Naturally there are many who would resent and dispute such a characterization of their methods and intent. However, in this case, truth is in the eye of the beholder; and in the view of a typical non-suicidal patient, any doctor or institution practicing euthanasia becomes a threatening presence stimulating feelings of anxiety, which arguably nullify the whole benefit of Palliative Care.

At the best of times, non-suicidal patients (and their families) often harbour fears that doctors intend to do them harm. Only with the greatest effort do doctors gain the trust of patients, which is one of many reasons why, throughout the history of medicine, doctors have relied on an unambiguous promise that they would never harm patients.

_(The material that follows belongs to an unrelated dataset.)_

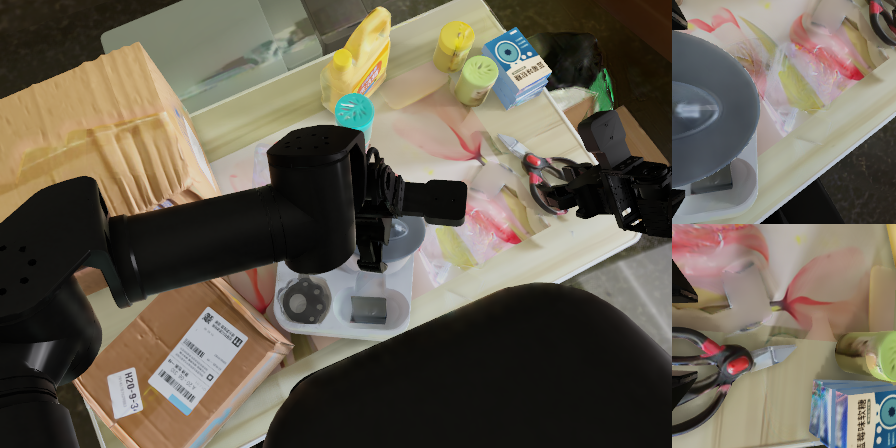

Euthanasia proponents, of course, reverse this logic: How, they ask, might a (suicidal) patient trust a doctor who has promised that he would never be willing to end suffering by ending life?

Clearly, then, we are talking about two distinct services and two distinct clienteles, mutually exclusive to the point where a doctor associated with one will naturally be disqualified in the perception of a patient who desires the other.

But where will these services be offered? Euthanasia advocates have a simple answer to this question: everywhere. We will simply take our proposed service, they say, and install it in the homes of others, like a loudly sizzling hamburger stand, suddenly introduced in one corner of a contemplative vegetarian restaurant. The juxtaposition is absurd, of course, but the suggestion also betrays astounding arrogance, founded in a deep ignorance of past social evolution as it is reflected in existing infrastructure.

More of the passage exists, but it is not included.